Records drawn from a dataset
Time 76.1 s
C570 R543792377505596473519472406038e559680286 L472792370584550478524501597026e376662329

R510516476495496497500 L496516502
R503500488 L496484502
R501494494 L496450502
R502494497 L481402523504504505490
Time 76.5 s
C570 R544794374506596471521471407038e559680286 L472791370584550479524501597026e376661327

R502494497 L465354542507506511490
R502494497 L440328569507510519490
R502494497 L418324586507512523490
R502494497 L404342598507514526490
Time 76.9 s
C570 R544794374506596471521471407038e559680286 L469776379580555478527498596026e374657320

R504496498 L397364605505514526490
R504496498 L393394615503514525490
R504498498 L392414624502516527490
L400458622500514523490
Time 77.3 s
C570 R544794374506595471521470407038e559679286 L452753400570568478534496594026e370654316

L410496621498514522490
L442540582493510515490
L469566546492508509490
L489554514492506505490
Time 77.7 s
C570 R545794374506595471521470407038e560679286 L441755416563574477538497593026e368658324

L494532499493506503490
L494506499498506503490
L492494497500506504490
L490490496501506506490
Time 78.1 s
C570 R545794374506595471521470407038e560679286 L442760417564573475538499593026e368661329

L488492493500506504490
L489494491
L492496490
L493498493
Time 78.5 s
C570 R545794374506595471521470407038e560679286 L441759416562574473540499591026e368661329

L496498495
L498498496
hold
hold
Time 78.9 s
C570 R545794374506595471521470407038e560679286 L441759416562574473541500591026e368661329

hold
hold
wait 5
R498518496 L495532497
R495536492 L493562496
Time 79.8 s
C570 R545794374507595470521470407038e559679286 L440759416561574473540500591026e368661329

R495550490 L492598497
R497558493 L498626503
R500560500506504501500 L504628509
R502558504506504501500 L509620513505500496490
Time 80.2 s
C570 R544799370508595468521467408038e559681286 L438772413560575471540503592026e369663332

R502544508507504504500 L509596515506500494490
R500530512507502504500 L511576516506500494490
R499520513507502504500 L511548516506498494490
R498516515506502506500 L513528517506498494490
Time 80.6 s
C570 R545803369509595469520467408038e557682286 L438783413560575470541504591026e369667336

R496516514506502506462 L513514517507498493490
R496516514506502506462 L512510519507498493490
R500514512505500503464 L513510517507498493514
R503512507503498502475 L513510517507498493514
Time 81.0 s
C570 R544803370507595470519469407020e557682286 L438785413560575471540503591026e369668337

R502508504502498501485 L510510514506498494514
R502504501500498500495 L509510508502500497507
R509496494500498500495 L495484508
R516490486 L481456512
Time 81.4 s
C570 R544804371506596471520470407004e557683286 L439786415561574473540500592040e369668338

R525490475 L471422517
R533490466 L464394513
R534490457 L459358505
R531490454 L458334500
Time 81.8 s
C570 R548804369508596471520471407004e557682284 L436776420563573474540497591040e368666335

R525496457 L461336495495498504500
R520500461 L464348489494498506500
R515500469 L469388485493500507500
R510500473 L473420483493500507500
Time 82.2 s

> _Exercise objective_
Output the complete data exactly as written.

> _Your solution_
Time 76.1 s
C570 R543792377505596473519472406038e559680286 L472792370584550478524501597026e376662329

R510516476495496497500 L496516502
R503500488 L496484502
R501494494 L496450502
R502494497 L481402523504504505490
Time 76.5 s
C570 R544794374506596471521471407038e559680286 L472791370584550479524501597026e376661327

R502494497 L465354542507506511490
R502494497 L440328569507510519490
R502494497 L418324586507512523490
R502494497 L404342598507514526490
Time 76.9 s
C570 R544794374506596471521471407038e559680286 L469776379580555478527498596026e374657320

R504496498 L397364605505514526490
R504496498 L393394615503514525490
R504498498 L392414624502516527490
L400458622500514523490
Time 77.3 s
C570 R544794374506595471521470407038e559679286 L452753400570568478534496594026e370654316

L410496621498514522490
L442540582493510515490
L469566546492508509490
L489554514492506505490
Time 77.7 s
C570 R545794374506595471521470407038e560679286 L441755416563574477538497593026e368658324

L494532499493506503490
L494506499498506503490
L492494497500506504490
L490490496501506506490
Time 78.1 s
C570 R545794374506595471521470407038e560679286 L442760417564573475538499593026e368661329

L488492493500506504490
L489494491
L492496490
L493498493
Time 78.5 s
C570 R545794374506595471521470407038e560679286 L441759416562574473540499591026e368661329

L496498495
L498498496
hold
hold
Time 78.9 s
C570 R545794374506595471521470407038e560679286 L441759416562574473541500591026e368661329

hold
hold
wait 5
R498518496 L495532497
R495536492 L493562496
Time 79.8 s
C570 R545794374507595470521470407038e559679286 L440759416561574473540500591026e368661329

R495550490 L492598497
R497558493 L498626503
R500560500506504501500 L504628509
R502558504506504501500 L509620513505500496490
Time 80.2 s
C570 R544799370508595468521467408038e559681286 L438772413560575471540503592026e369663332

R502544508507504504500 L509596515506500494490
R500530512507502504500 L511576516506500494490
R499520513507502504500 L511548516506498494490
R498516515506502506500 L513528517506498494490
Time 80.6 s
C570 R545803369509595469520467408038e557682286 L438783413560575470541504591026e369667336

R496516514506502506462 L513514517507498493490
R496516514506502506462 L512510519507498493490
R500514512505500503464 L513510517507498493514
R503512507503498502475 L513510517507498493514
Time 81.0 s
C570 R544803370507595470519469407020e557682286 L438785413560575471540503591026e369668337

R502508504502498501485 L510510514506498494514
R502504501500498500495 L509510508502500497507
R509496494500498500495 L495484508
R516490486 L481456512
Time 81.4 s
C570 R544804371506596471520470407004e557683286 L439786415561574473540500592040e369668338

R525490475 L471422517
R533490466 L464394513
R534490457 L459358505
R531490454 L458334500
Time 81.8 s
C570 R548804369508596471520471407004e557682284 L436776420563573474540497591040e368666335

R525496457 L461336495495498504500
R520500461 L464348489494498506500
R515500469 L469388485493500507500
R510500473 L473420483493500507500
Time 82.2 s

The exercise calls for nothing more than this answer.